Besides Plato himself, Ariston and Perictione had three other children; these were two sons, Adeimantusand Glaucon, and a daughter Peotone, the mother of Speusippus (the nephew and successor of Plato as head of his philosophical Academy). The brothers Adeimantus and Glaucon are mentioned in the Republic as sons of Ariston, and presumably brothers of Plato, but some have argued they were uncles. (BEd 2nd Year Life Sketch of Plato Study Material Notes)

But in a scenario in the Memorabilia, Xenophon confused the issue by presenting a Glaucon much younger than Plato. The traditional date of Plato’s birth (428/427) is based on a dubious interpretation of Diogenes Laertius, who says, “When [Socrates] was gone, (Plato) joined Cratylus the Heraclitean and Hermogenes, who philosophized in the manner of Parmenides. Then, at twenty-eight, Hermodorus says, [Plato) went to Euclides in Megara.” As Debra Nails argues, “The text itself gives no reason to infer that Plato left immediately for Megara and implies the very opposite.”

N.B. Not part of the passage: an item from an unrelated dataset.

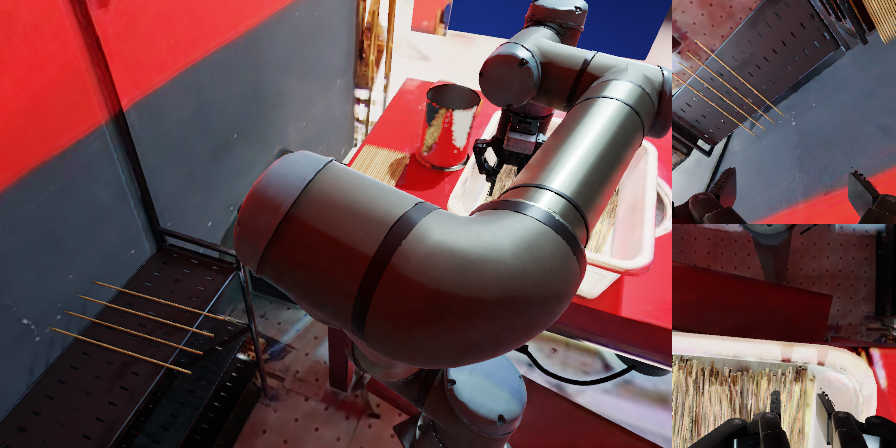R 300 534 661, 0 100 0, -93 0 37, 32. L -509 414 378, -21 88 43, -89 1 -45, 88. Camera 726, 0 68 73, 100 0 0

In his Seventh Letter, Plato notes that his coming of age coincided with the taking of power by the Thirty, remarking, “But a youth under the age of twenty made himself a laughingstock if he attempted to enter the political arena.” Thus, Nails dates Plato’s birth to 424/423. According to some accounts, Ariston tried to force his attention on Perictione, but failed in his purpose; then the god Apollo appeared to him in a vision, and as a result, Ariston left Perictione unmolested. (BEd 2nd Year Life Sketch of Plato Study Material Notes)

Another legend related that, when Plato was an infant, bees settled on his lips while he was sleeping: an augury of the sweetness of style in which he would discourse about philosophy. Ariston appears to have died in Plato’s childhood, although the precise dating of his death is difficult. (BEd 2nd Year Life Sketch of Plato Study Material Notes)

Perictione then married Pyrilampes, her mother’s brother, who had served many times as an ambassador to the Persian court and was a friend of Pericles, the leader of the democratic faction in Athens. (BEd 2nd Year Life Sketch of Plato Study Material Notes)

Pyrilampes had a son from a previous marriage, Demus, who was famous for his beauty. Perictione gave birth to Pyrilampes’ second son, Antiphon, the half-brother of Plato, who appears in Parmenides. (BEd 2nd Year Life Sketch of Plato Study Material Notes)

In contrast to reticence about himself, Plato often introduced his distinguished relatives into his dialogues or referred to them with some precision: Charmides has a dialogue named after him; Critias speaks in both Charmides and Protagoras, and Adeimantus and Glaucon take prominent parts in the Republic. (BEd 2nd Year Life Sketch of Plato Study Material Notes)

These and other references suggest a considerable amount of family pride and enable us to reconstruct Plato’s family tree.

According to Burnet, “the opening scene of the Charmides is a glorification of the whole [family] connection. Plato’s dialogues are not only a memorial to Socrates but also the happier days of his own family.”